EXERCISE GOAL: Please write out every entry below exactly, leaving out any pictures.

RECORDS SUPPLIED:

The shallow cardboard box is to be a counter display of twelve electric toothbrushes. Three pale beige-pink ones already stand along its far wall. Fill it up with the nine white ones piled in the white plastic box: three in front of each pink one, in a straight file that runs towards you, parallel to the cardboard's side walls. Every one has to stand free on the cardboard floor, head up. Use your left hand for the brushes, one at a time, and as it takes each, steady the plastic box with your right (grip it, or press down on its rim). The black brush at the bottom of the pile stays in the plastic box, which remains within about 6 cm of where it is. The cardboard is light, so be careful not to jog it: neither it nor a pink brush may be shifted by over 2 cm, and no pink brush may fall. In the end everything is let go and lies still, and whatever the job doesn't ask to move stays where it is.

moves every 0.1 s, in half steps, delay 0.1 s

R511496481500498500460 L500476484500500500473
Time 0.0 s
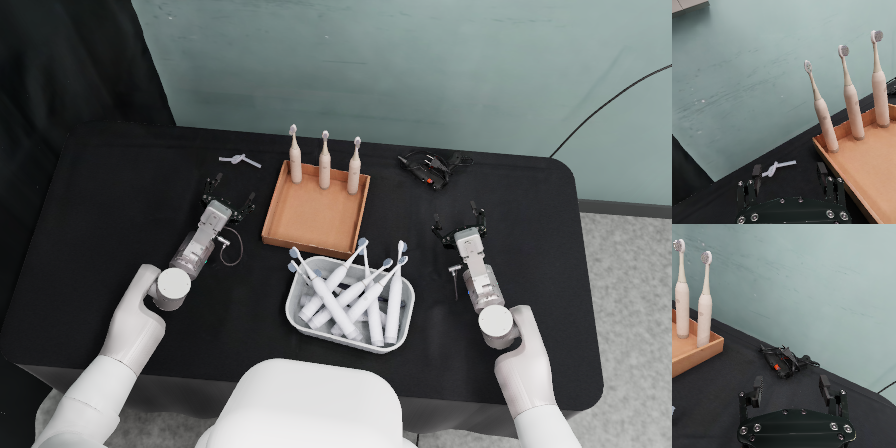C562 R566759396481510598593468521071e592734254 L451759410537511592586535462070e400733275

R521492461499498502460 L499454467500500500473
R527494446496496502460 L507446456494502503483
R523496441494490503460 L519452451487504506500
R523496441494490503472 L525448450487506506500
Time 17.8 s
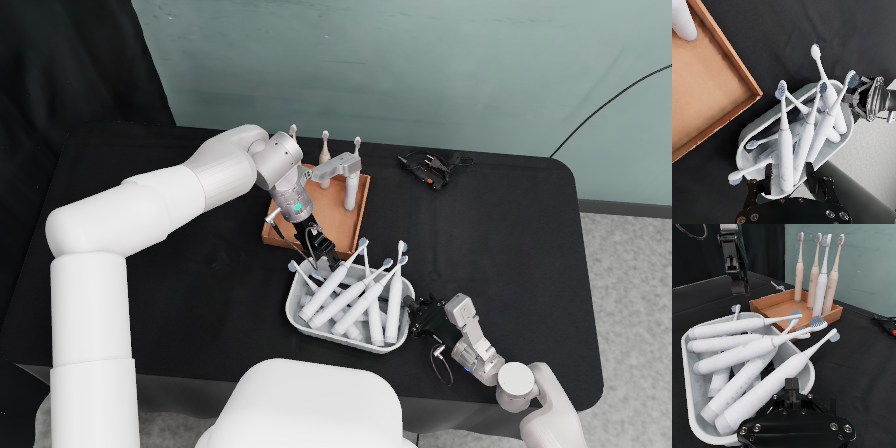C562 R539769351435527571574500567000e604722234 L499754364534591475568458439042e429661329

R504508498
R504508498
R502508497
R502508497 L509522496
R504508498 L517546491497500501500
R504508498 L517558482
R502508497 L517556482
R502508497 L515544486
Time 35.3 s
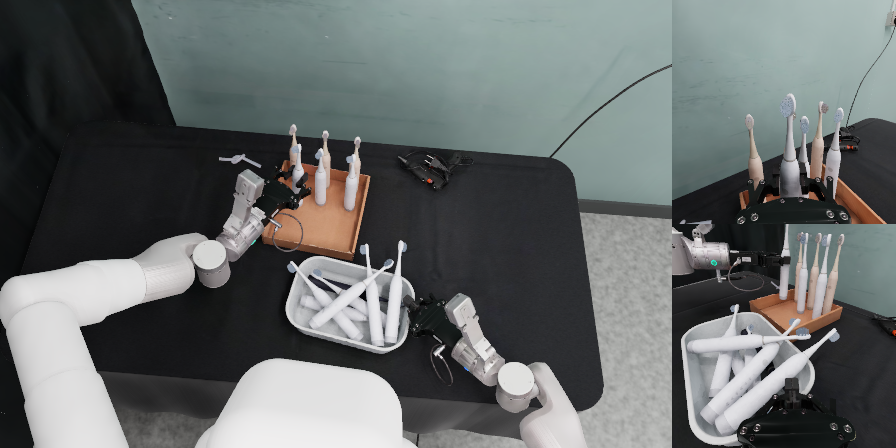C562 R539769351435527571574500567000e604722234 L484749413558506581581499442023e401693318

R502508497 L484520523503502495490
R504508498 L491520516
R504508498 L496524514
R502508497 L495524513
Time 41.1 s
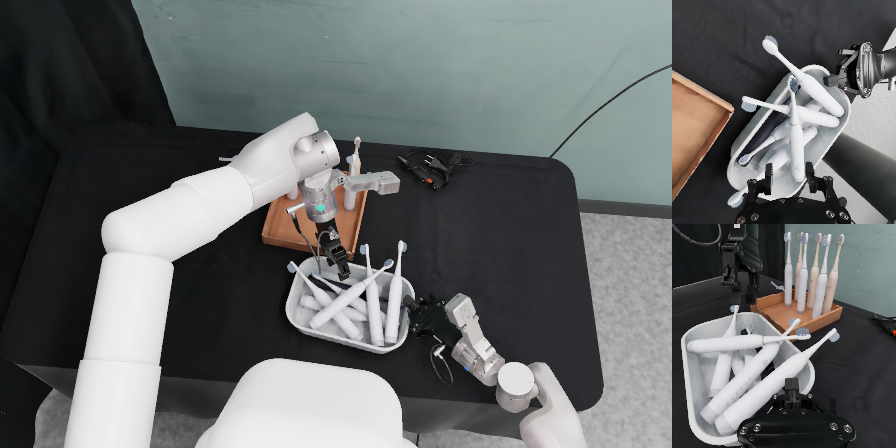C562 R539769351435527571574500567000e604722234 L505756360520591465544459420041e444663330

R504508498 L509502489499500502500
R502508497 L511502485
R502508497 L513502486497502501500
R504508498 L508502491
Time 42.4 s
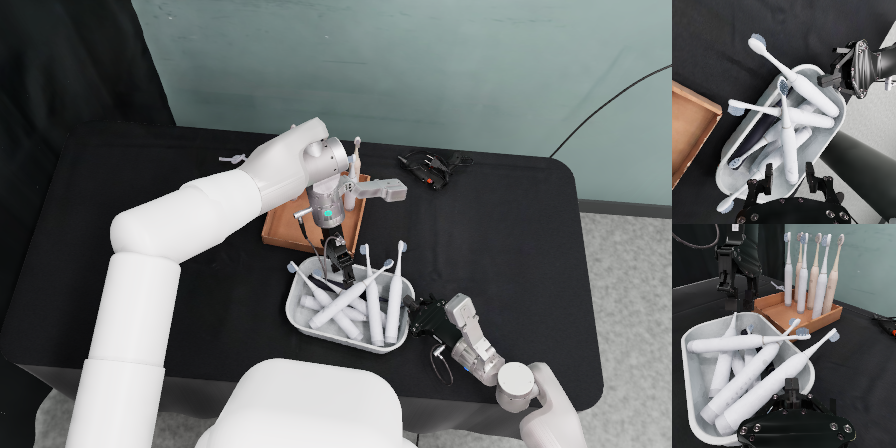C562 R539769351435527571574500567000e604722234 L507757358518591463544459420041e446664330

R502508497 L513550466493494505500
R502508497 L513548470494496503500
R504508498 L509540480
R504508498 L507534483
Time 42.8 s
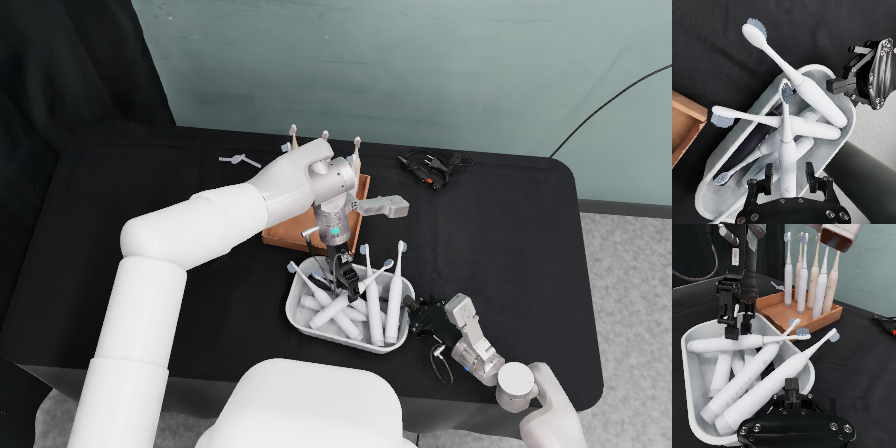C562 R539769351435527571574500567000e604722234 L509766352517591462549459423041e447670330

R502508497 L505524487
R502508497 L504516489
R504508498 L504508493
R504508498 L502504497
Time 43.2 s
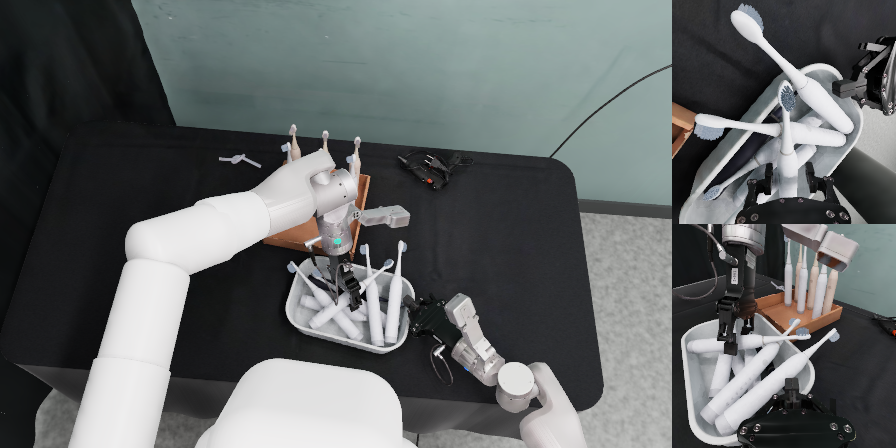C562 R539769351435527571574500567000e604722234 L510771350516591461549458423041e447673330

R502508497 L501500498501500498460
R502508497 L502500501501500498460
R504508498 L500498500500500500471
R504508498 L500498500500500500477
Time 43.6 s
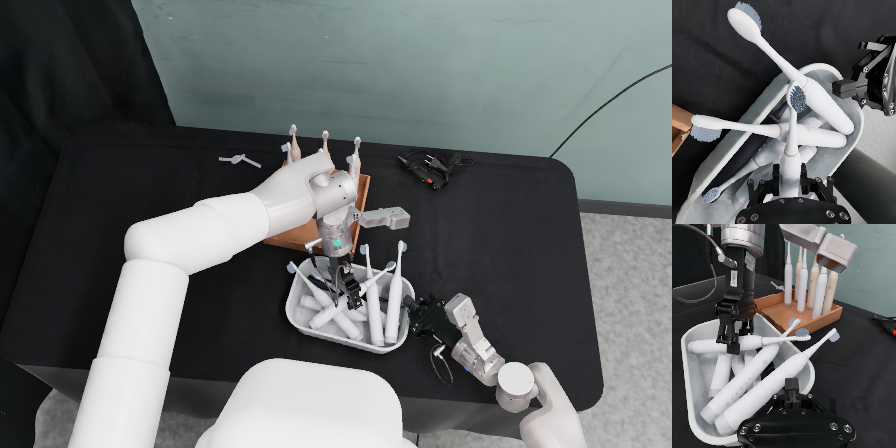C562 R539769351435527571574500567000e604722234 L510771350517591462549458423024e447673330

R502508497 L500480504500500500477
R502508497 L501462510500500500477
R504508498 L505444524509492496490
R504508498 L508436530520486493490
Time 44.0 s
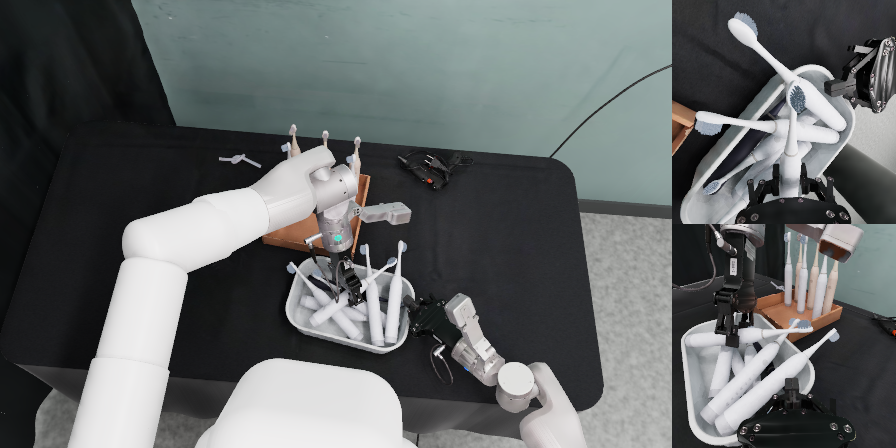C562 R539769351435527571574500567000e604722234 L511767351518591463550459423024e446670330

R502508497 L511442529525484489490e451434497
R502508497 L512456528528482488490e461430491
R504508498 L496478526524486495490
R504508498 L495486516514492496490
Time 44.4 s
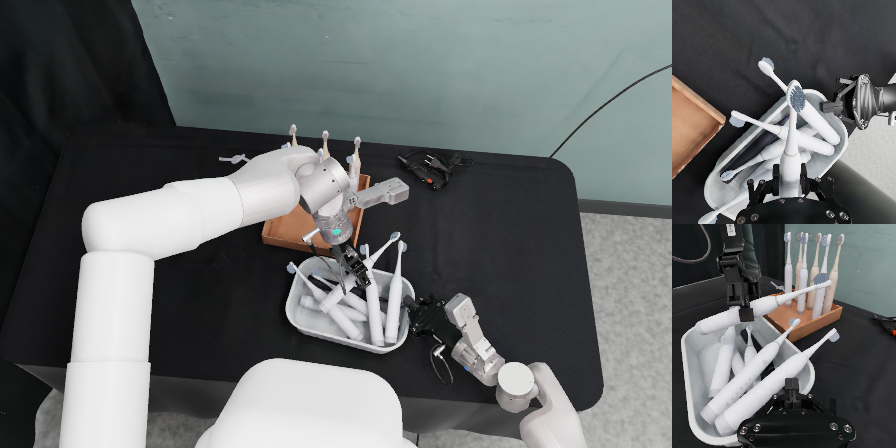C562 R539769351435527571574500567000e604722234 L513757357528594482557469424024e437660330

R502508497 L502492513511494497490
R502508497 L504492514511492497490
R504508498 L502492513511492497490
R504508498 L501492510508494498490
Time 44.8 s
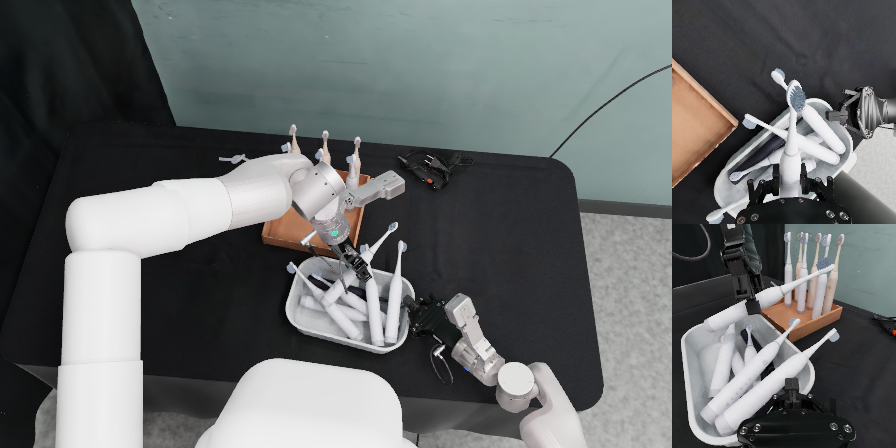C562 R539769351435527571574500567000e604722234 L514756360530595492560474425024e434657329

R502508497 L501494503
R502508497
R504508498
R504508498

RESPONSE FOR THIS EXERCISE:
The shallow cardboard box is to be a counter display of twelve electric toothbrushes. Three pale beige-pink ones already stand along its far wall. Fill it up with the nine white ones piled in the white plastic box: three in front of each pink one, in a straight file that runs towards you, parallel to the cardboard's side walls. Every one has to stand free on the cardboard floor, head up. Use your left hand for the brushes, one at a time, and as it takes each, steady the plastic box with your right (grip it, or press down on its rim). The black brush at the bottom of the pile stays in the plastic box, which remains within about 6 cm of where it is. The cardboard is light, so be careful not to jog it: neither it nor a pink brush may be shifted by over 2 cm, and no pink brush may fall. In the end everything is let go and lies still, and whatever the job doesn't ask to move stays where it is.

moves every 0.1 s, in half steps, delay 0.1 s

R511496481500498500460 L500476484500500500473
Time 0.0 s
C562 R566759396481510598593468521071e592734254 L451759410537511592586535462070e400733275

R521492461499498502460 L499454467500500500473
R527494446496496502460 L507446456494502503483
R523496441494490503460 L519452451487504506500
R523496441494490503472 L525448450487506506500
Time 17.8 s
C562 R539769351435527571574500567000e604722234 L499754364534591475568458439042e429661329

R504508498
R504508498
R502508497
R502508497 L509522496
R504508498 L517546491497500501500
R504508498 L517558482
R502508497 L517556482
R502508497 L515544486
Time 35.3 s
C562 R539769351435527571574500567000e604722234 L484749413558506581581499442023e401693318

R502508497 L484520523503502495490
R504508498 L491520516
R504508498 L496524514
R502508497 L495524513
Time 41.1 s
C562 R539769351435527571574500567000e604722234 L505756360520591465544459420041e444663330

R504508498 L509502489499500502500
R502508497 L511502485
R502508497 L513502486497502501500
R504508498 L508502491
Time 42.4 s
C562 R539769351435527571574500567000e604722234 L507757358518591463544459420041e446664330

R502508497 L513550466493494505500
R502508497 L513548470494496503500
R504508498 L509540480
R504508498 L507534483
Time 42.8 s
C562 R539769351435527571574500567000e604722234 L509766352517591462549459423041e447670330

R502508497 L505524487
R502508497 L504516489
R504508498 L504508493
R504508498 L502504497
Time 43.2 s
C562 R539769351435527571574500567000e604722234 L510771350516591461549458423041e447673330

R502508497 L501500498501500498460
R502508497 L502500501501500498460
R504508498 L500498500500500500471
R504508498 L500498500500500500477
Time 43.6 s
C562 R539769351435527571574500567000e604722234 L510771350517591462549458423024e447673330

R502508497 L500480504500500500477
R502508497 L501462510500500500477
R504508498 L505444524509492496490
R504508498 L508436530520486493490
Time 44.0 s
C562 R539769351435527571574500567000e604722234 L511767351518591463550459423024e446670330

R502508497 L511442529525484489490e451434497
R502508497 L512456528528482488490e461430491
R504508498 L496478526524486495490
R504508498 L495486516514492496490
Time 44.4 s
C562 R539769351435527571574500567000e604722234 L513757357528594482557469424024e437660330

R502508497 L502492513511494497490
R502508497 L504492514511492497490
R504508498 L502492513511492497490
R504508498 L501492510508494498490
Time 44.8 s
C562 R539769351435527571574500567000e604722234 L514756360530595492560474425024e434657329

R502508497 L501494503
R502508497
R504508498
R504508498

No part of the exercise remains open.